I was first introduced to the works of Donald Goines in a flea market held in Greenwich, England. In the day before luggage cost as must as a plane ticket I had traveled to England with an empty suitcase I planned to fill with vinyl, books, and any other stuff I could find. This flea market was amazing and I had a big pile of sci-fi, history books, and was looking at the mysteries. I found a series Yardie about a Jamaican gang in England, grabbed those, and the guy running things said, I have some Donald Goines to if you like that kind of stuff. I did, and I added two Goines books, Never Die Alone and Black Girl Lost. I had never heard of the author, but I was in a spending mood. On the way to Brighton I started Never Die Alone, and had to read more. There was a rawness to the writing, a knowledge that this is what had to be, an anger, and a resentment. And power. And a fear of what it took to be a man in the world. Coming home I started hunting for more Goines and was surprised at how quickly he published, and how quickly he seemed to disappear. After reading this I know why, and I feel the world lost a remarkable voice. Donald Writes No More: The Life of Donald Goines, the Godfather of Street Lit by Eddie Stone is a look at the life of the man, his experiences, his strength and many weaknesses, and of course the work we remember him by.

The book begins with Donald's father dealing with the racism of the South and coming North to Detroit Michigan, where things were supposed to be better for African Americans. This was only a rumor, but Donald's father saved his money and started a dry cleaning service, one that did well enough for the family to be comfortable. Donald was the second of three children and the only boy. From an early age he was groomed to work with his father, and to make something of himself. Donald had other plans. Donald wanted to make himself on the street, a lure that was too strong to ignore, though he tried. At fifteen Donald lied about his age and joined the Air Force, being sent to Korea during the war. There Donald experienced death at close hand, driving the wounded and the dead to aid stations, and acquiring a heroin habit that lasted the rest of his life.
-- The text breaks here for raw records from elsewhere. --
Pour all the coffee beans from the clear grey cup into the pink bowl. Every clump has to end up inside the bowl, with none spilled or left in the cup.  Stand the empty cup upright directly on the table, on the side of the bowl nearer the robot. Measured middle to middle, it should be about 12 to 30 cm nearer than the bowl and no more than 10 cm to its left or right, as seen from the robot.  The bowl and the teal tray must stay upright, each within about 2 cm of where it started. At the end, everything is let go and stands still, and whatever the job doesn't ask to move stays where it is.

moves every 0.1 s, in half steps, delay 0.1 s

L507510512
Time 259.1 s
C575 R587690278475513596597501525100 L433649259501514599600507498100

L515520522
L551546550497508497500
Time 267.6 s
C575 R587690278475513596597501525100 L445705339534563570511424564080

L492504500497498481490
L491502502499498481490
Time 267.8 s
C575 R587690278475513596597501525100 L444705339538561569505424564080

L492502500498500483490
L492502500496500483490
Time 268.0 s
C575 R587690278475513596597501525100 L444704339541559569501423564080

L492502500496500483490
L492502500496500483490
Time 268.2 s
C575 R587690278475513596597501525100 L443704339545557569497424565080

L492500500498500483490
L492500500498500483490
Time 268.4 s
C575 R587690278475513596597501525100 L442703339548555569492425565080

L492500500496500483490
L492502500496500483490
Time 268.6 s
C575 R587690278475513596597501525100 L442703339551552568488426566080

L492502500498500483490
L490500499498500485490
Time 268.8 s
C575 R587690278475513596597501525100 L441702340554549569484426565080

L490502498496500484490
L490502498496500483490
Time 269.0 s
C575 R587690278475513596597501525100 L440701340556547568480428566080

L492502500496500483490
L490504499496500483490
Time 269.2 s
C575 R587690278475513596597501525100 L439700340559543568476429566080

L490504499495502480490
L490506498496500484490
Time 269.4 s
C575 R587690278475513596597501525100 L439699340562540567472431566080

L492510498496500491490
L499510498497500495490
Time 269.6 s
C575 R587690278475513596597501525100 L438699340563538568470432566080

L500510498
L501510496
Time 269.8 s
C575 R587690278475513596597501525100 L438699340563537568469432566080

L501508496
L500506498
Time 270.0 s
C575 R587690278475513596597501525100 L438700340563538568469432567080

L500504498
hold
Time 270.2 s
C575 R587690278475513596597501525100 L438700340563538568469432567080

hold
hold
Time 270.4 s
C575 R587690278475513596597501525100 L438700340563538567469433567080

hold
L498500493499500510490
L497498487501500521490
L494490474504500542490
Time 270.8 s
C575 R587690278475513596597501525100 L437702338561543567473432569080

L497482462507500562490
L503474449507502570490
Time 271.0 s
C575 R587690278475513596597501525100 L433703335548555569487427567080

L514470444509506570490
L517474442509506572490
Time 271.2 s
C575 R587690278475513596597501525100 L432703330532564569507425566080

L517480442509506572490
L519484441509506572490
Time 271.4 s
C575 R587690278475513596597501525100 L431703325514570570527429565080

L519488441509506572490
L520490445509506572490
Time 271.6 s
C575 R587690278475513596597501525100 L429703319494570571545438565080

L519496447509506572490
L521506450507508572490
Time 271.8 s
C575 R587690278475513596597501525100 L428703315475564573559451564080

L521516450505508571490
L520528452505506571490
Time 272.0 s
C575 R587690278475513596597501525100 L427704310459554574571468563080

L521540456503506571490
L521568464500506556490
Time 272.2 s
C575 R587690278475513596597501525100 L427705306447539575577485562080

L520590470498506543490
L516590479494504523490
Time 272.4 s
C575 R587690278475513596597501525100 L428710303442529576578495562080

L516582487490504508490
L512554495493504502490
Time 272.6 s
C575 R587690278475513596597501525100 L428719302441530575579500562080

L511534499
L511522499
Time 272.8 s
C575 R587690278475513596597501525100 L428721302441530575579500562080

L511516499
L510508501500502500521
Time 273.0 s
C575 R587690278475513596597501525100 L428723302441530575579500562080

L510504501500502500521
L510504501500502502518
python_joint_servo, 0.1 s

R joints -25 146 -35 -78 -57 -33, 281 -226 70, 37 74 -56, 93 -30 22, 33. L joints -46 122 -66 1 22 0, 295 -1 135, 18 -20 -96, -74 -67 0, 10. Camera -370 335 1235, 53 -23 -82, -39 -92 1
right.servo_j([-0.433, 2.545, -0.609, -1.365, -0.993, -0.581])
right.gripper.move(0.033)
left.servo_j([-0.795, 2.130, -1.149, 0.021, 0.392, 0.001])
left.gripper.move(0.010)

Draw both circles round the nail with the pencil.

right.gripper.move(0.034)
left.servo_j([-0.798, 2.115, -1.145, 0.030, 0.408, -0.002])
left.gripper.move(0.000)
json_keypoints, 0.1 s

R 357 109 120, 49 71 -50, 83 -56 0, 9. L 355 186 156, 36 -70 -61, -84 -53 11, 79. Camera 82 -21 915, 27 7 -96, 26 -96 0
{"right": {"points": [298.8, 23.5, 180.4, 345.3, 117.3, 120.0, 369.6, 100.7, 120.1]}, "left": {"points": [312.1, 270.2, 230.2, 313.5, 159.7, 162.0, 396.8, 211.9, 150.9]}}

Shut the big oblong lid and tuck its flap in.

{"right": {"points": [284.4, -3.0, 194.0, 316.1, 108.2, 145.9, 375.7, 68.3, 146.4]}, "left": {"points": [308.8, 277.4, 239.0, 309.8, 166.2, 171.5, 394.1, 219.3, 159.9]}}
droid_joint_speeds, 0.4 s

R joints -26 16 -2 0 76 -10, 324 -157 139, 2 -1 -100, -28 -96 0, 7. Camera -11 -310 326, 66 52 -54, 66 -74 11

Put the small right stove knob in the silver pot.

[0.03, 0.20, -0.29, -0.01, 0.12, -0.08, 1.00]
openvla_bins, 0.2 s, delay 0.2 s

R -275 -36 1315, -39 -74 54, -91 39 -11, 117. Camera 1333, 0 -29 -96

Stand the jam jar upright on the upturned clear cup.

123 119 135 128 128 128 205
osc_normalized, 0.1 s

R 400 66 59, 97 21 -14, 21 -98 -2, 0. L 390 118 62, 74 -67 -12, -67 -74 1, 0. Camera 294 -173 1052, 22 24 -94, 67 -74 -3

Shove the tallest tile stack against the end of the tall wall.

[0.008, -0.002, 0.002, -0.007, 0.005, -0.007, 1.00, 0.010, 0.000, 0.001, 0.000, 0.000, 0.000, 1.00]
Returning home Donald went again to the streets, earing a good income before making enemies with a man that made him flee Detroit. Petty crimes followed, and a stint in prison made him think about trying his hand at writing. And so he did, writing about the life of a junkie, a life he knew well. Success came, and so did the books, for he had stories to tell, and a habit and family to feed. Everything was looking good, but the Street never lets go of a person, even a person like Donald Goines.

The book was published in the 1970's and is being reissued for the 50th anniversary of Donald Goines death, murdered along with his wife in his home in Detroit for unknown reasons. The book is short, but covers Goines' life quite well, getting into the positive and negative aspects of Goines and does its best to try and rectify them. A man who seemed to respect women, had no problem being a pimp. And a man so strong and smart that cold write taut stories of the Street so quickly, could never escape that world, the drugs and the life. The writing is good, though there are some seventies things that might confuse younger readers. Stone really understood Goines, how he thought, how he wrote, and why Goines never seemed to escape.

A very good look at a writer who really deserves a lot of respect. Goines was a writer of power, able to speak from experience about what he saw, what he did, and what he felt. There was a lot of shame, writing about junkies and what they were willing to do was Goines' way of telling people not to enter this life. One wonders what might have come, what kind of books he could have written. And what was taken far too early. A very biography about an author unfairly forgotten, but well worth the time to explore and learn from. Even today.